Los nativos igualmente de los barriles de vino o de petróleo deteriorados, aprovechaban las riendas de su fabricación para construir aros y con un hierro retorcido hacían el mando, aquello era una forma muy agradable de correr gobernando el aro, compitiendo en kinkamas de habilidad con otros niños del entorno, trazando una pista con un trozo de madera por la que se ascendía a una caja puesta al revés y se bajaba por otra tabla controlando el aro, y así uno detrás del otro íbamos dando vueltas al reducido circuito, de tal forma que el que cayera antes, había perdido.

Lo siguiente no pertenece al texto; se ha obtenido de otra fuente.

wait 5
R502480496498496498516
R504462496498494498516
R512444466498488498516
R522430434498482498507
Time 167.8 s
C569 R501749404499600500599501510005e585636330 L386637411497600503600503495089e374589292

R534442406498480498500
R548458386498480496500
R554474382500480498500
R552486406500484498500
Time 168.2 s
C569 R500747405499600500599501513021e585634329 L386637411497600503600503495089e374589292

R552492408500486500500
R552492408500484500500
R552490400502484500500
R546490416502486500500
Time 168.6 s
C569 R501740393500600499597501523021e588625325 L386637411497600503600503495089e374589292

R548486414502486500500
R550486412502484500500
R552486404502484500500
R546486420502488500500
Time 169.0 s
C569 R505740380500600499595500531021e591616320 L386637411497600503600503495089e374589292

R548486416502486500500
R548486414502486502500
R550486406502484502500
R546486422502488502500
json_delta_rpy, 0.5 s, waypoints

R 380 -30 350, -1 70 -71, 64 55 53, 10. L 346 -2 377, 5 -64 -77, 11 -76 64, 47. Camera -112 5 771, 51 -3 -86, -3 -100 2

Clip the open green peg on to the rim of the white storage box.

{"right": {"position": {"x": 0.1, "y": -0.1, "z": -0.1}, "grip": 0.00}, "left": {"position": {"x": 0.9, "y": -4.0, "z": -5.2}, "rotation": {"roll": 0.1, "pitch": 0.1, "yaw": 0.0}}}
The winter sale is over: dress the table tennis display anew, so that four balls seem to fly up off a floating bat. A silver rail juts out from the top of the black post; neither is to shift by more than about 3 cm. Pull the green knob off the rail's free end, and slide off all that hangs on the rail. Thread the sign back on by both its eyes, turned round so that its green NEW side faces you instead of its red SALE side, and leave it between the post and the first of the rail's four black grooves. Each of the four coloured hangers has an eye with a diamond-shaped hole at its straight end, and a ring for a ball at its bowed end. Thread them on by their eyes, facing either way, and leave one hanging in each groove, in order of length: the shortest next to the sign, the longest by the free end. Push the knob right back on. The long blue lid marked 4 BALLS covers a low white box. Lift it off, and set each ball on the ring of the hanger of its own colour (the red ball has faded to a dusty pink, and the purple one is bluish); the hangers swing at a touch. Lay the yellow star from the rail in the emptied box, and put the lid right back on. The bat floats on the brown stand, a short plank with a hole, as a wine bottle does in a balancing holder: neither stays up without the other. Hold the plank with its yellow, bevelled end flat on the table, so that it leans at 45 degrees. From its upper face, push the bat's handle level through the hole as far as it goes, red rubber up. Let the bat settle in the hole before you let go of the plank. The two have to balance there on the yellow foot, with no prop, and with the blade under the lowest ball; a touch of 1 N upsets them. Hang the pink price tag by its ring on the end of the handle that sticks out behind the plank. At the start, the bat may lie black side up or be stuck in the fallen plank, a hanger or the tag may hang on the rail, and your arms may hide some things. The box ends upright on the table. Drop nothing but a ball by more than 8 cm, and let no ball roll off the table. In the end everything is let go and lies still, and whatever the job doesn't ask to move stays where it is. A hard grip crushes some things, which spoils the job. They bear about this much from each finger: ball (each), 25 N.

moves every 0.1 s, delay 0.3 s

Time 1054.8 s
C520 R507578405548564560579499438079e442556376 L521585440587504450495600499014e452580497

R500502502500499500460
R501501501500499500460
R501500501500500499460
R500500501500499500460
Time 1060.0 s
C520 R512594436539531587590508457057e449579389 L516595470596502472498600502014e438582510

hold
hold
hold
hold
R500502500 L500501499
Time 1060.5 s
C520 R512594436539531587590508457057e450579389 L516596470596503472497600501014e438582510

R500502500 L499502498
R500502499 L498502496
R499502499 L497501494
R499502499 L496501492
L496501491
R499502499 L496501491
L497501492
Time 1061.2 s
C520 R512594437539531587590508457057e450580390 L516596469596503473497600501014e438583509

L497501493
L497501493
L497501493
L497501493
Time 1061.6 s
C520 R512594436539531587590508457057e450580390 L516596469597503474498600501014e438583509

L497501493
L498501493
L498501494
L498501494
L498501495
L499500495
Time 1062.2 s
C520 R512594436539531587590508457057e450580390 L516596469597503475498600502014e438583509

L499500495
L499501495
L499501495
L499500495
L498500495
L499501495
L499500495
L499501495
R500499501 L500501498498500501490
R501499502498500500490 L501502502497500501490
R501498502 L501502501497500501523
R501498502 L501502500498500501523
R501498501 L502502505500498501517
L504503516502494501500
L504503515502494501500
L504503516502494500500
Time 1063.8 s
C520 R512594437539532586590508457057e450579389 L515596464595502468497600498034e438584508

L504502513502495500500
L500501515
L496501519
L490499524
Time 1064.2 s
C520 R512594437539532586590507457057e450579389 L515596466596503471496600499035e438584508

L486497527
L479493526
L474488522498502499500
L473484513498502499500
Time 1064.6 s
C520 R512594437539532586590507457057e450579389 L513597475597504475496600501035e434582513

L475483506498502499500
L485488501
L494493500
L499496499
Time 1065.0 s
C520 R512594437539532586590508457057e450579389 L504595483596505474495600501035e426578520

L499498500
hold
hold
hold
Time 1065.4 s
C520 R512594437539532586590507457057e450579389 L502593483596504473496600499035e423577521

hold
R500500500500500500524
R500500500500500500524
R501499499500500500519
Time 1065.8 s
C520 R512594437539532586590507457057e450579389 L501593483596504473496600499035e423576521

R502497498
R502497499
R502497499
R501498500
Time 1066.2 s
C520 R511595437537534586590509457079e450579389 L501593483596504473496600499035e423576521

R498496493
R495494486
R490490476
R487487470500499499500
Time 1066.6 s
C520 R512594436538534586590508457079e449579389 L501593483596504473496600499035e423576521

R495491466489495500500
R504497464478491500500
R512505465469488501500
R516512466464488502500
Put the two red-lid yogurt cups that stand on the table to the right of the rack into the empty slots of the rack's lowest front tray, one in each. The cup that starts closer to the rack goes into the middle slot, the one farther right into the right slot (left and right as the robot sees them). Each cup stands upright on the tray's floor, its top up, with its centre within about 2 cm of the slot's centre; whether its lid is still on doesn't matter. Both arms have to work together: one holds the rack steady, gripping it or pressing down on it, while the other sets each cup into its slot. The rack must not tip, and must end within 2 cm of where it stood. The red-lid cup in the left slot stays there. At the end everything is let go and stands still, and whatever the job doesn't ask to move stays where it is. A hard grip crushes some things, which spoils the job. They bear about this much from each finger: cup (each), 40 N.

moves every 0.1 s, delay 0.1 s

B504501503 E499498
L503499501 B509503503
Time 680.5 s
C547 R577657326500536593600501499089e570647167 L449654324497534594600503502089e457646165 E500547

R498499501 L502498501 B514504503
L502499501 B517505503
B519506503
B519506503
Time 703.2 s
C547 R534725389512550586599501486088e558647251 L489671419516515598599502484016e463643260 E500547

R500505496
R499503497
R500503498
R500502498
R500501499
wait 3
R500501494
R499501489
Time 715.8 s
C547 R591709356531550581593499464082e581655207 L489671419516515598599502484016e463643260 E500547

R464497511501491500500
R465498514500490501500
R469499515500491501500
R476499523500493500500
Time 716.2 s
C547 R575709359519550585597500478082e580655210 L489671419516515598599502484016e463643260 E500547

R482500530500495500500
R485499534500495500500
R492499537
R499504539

Algunos jugábamos con las ramas del papayo que están huecas y su embudo permite colocar una bola seca y dura de la semilla de las dalias, convirtiéndolas en unas cerbatanas muy eficientes con la que, escondidos tras un árbol o desde la ventana de casa, impactábamos el cuerpo de los sufridos viandantes, cuando alguno nos descubría éramos capturados, advertidos a la par que nuestras armas bélicas eran destrozadas.

En las galerías de la Casa Mallo y Mora, con los hermanos Peiret jugábamos a los botones, que es una especie de fútbol en el que un botón pequeño ( el balón ) es impulsado por otros más grandes ( los jugadores),Los suelos de mármol o terrazo de esa vivienda de muchos metros de longitud, nos permitía unos partidos magníficos. A cada botón le pegábamos la cabeza recortada de un jugador famoso cuyo cromo conseguíamos a veces, ya que en aquellas tierras, salvo el verde tropical todo era difícil de adquirir.

A medida que conseguíamos permiso de nuestros padres para traspasar el umbral de la ciudad e internándonos en la naturaleza circundante a la ciudad, el juego apetecido, se convirtió en la maravilla de la creación, en la caza de mariposas, animales raros, plantas que se cerraban al tacto, frutos que endulzaban nuestros labios, serpientes que nos hacían salir corriendo, y playas donde todavía no habíamos saludado al tiburón, en las que algún pescador annobonés nos permitía ir conociendo la técnica de remar en un cayuco, eso sí, sin alejarnos hacía donde cubriera el agua, de tal forma que cuando perdíamos el equilibrio, el agua nos llegaba a la cintura y nuestro amigo velaba por nuestra seguridad, a la par que se reía de nuestra torpeza, el bosque y la playa estaba a cien metros de nuestras viviendas, en cinco minutos andando uno se sumergía en el misterio y el encanto de la naturaleza virgen, en un medio todavía desconocido, donde todo parecía posible. No existía el dilema de Shakespeare en decidir playa o bosque, todo estaba tan cerca, tan a nuestro alcance, que ese paraíso estaba abierto a nuestro gozo, y el tiempo en aquella edad no contaba. No teníamos obligaciones caseras, todo nos lo daban hecho todo era posible. Para esa nueva etapa de la vida el tirachinas ocupó el lugar preferente de nuestros juguetes y juegos, ya que hasta para mi era fácil utilizar la rama dura de un brote donde se bifurca, hacerle unas muescas donde fijar la goma de una cámara de neumático viejo y convertir aquello en un arma capaz de derribar al gorrión que confiado trinaba citando a la hembra, o al cangrejo que levantaba sus antenas al salir del hoyo observando el territorio. Para esto había que buscar maderas duras similares al boj ya que la fuerza que se ejercía sobre el triángulo abierto del tirador era muy fuerte y las piedras munición en estos casos, a veinte o treinta metros eran mortales para ardillas, aves o animales pequeños.